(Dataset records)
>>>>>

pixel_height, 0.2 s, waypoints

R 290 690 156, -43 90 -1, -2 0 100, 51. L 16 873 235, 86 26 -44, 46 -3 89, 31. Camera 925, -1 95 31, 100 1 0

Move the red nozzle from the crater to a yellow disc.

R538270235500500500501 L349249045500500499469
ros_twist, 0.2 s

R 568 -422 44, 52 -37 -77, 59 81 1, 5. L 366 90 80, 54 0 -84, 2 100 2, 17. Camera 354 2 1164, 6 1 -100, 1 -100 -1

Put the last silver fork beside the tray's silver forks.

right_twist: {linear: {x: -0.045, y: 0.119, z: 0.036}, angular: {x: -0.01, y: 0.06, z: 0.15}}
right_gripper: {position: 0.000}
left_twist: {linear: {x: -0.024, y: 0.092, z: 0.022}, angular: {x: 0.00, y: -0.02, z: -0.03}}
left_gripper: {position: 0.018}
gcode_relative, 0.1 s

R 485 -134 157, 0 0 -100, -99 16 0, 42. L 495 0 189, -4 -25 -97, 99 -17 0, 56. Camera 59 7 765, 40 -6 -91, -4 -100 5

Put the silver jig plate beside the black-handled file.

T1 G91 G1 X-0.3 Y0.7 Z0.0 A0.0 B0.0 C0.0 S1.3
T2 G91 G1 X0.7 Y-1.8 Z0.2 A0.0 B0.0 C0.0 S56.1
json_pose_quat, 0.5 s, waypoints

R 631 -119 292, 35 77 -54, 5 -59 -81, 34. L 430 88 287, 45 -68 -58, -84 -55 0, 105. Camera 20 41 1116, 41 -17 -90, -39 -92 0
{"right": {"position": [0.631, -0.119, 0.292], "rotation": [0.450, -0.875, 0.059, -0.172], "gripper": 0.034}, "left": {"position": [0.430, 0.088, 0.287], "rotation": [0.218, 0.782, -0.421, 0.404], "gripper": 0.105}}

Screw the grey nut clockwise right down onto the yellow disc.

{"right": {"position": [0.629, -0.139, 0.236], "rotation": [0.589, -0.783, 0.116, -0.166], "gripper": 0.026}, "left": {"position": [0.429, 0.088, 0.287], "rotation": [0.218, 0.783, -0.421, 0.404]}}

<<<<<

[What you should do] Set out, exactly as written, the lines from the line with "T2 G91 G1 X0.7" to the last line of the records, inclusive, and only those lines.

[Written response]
T2 G91 G1 X0.7 Y-1.8 Z0.2 A0.0 B0.0 C0.0 S56.1
json_pose_quat, 0.5 s, waypoints

R 631 -119 292, 35 77 -54, 5 -59 -81, 34. L 430 88 287, 45 -68 -58, -84 -55 0, 105. Camera 20 41 1116, 41 -17 -90, -39 -92 0
{"right": {"position": [0.631, -0.119, 0.292], "rotation": [0.450, -0.875, 0.059, -0.172], "gripper": 0.034}, "left": {"position": [0.430, 0.088, 0.287], "rotation": [0.218, 0.782, -0.421, 0.404], "gripper": 0.105}}

Screw the grey nut clockwise right down onto the yellow disc.

{"right": {"position": [0.629, -0.139, 0.236], "rotation": [0.589, -0.783, 0.116, -0.166], "gripper": 0.026}, "left": {"position": [0.429, 0.088, 0.287], "rotation": [0.218, 0.783, -0.421, 0.404]}}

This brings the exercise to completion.